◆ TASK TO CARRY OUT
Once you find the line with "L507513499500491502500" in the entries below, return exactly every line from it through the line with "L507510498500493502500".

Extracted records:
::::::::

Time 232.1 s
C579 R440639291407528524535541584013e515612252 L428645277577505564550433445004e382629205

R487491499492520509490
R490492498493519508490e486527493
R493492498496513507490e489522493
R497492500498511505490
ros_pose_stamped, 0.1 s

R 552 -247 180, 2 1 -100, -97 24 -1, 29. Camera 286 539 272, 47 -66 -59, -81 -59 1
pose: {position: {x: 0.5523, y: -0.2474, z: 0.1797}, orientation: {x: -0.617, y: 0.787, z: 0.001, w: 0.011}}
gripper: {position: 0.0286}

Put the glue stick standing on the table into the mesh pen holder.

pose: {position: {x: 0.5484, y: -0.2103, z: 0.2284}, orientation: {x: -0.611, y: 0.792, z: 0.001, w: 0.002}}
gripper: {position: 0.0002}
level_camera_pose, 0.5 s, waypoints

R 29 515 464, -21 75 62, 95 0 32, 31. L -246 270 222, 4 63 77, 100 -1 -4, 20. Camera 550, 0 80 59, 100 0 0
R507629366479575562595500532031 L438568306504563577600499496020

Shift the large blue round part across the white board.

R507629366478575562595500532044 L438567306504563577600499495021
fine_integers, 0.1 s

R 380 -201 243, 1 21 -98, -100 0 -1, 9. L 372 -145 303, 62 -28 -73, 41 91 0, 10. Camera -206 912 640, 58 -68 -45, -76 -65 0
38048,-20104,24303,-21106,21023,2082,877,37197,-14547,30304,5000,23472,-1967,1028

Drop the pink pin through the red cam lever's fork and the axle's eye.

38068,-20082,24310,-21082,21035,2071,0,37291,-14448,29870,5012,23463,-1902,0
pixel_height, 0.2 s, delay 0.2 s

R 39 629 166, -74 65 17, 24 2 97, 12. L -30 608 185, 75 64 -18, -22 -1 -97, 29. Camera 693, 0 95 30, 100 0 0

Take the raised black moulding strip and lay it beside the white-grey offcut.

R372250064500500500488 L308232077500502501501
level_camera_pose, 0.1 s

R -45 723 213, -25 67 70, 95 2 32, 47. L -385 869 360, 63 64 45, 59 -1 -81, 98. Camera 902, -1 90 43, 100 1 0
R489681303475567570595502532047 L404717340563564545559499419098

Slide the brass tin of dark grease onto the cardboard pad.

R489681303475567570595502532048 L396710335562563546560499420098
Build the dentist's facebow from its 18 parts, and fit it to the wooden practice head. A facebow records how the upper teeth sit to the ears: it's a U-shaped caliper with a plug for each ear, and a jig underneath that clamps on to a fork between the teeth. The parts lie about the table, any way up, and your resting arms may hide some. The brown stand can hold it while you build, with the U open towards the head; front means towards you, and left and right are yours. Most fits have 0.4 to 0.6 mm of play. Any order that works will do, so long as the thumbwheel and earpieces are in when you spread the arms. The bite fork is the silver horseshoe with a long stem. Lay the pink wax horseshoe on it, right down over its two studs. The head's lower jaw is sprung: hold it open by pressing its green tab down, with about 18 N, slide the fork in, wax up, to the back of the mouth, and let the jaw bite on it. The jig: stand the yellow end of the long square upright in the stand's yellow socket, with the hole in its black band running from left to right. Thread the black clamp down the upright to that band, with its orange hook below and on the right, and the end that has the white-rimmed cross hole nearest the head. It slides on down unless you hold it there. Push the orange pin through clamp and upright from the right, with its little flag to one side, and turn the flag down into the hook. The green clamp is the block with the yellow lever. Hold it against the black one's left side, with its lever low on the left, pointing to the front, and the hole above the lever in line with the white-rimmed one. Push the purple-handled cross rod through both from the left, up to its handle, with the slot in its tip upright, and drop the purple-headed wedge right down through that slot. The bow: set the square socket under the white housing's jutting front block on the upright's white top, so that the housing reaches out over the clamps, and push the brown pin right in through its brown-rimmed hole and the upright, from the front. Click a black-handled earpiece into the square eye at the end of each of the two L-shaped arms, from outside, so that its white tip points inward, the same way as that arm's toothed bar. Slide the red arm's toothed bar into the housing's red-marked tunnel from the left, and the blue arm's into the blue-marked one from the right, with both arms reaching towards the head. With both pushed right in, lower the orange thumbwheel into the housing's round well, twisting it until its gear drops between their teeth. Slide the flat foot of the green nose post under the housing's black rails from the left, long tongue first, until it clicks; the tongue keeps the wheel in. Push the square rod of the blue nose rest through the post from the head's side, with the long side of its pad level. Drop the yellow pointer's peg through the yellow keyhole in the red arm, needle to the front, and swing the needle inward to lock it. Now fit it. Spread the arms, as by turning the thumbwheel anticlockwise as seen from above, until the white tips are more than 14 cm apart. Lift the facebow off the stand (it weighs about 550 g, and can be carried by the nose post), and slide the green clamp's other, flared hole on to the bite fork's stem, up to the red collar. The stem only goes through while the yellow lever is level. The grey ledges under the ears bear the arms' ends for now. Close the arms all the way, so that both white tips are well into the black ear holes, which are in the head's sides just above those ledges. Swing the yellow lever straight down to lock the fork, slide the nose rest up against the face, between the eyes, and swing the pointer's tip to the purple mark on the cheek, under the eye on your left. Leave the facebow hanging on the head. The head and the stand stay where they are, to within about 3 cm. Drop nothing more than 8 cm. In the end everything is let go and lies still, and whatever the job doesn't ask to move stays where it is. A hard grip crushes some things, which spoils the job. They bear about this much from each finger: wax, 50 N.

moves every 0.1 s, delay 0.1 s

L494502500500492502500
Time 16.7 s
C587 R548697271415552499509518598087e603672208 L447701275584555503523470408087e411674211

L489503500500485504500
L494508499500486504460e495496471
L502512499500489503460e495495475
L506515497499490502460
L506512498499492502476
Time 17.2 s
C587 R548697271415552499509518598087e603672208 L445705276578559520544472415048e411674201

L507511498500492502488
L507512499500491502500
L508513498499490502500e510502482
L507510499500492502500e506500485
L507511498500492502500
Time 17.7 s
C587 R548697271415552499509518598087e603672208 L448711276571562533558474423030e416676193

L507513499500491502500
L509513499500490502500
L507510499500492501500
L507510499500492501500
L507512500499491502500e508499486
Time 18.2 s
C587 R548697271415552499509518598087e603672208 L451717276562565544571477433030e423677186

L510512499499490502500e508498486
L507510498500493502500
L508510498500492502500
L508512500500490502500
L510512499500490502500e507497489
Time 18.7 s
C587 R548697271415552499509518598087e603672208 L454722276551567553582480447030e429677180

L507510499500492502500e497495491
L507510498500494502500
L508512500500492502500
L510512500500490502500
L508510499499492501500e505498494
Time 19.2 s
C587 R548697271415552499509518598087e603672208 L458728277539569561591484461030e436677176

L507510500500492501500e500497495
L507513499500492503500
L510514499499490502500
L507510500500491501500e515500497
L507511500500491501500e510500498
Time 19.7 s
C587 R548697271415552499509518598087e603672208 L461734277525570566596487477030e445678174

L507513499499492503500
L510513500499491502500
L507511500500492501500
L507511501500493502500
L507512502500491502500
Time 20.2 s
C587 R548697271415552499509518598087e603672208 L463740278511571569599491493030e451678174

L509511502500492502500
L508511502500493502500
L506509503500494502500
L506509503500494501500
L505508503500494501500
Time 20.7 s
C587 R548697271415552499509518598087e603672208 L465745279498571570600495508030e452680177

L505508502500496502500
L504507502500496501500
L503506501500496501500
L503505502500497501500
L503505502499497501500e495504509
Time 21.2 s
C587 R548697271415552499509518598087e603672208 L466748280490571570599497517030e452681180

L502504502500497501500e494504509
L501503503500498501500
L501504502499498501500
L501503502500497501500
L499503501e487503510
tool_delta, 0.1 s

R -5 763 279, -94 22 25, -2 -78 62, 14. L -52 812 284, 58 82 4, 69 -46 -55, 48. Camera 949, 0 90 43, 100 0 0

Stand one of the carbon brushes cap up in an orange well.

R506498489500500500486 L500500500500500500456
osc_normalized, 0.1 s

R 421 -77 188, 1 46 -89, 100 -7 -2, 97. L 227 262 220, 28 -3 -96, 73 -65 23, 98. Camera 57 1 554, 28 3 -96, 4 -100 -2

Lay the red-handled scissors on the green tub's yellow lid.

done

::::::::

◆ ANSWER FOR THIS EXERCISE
L507513499500491502500
L509513499500490502500
L507510499500492501500
L507510499500492501500
L507512500499491502500e508499486
Time 18.2 s
C587 R548697271415552499509518598087e603672208 L451717276562565544571477433030e423677186

L510512499499490502500e508498486
L507510498500493502500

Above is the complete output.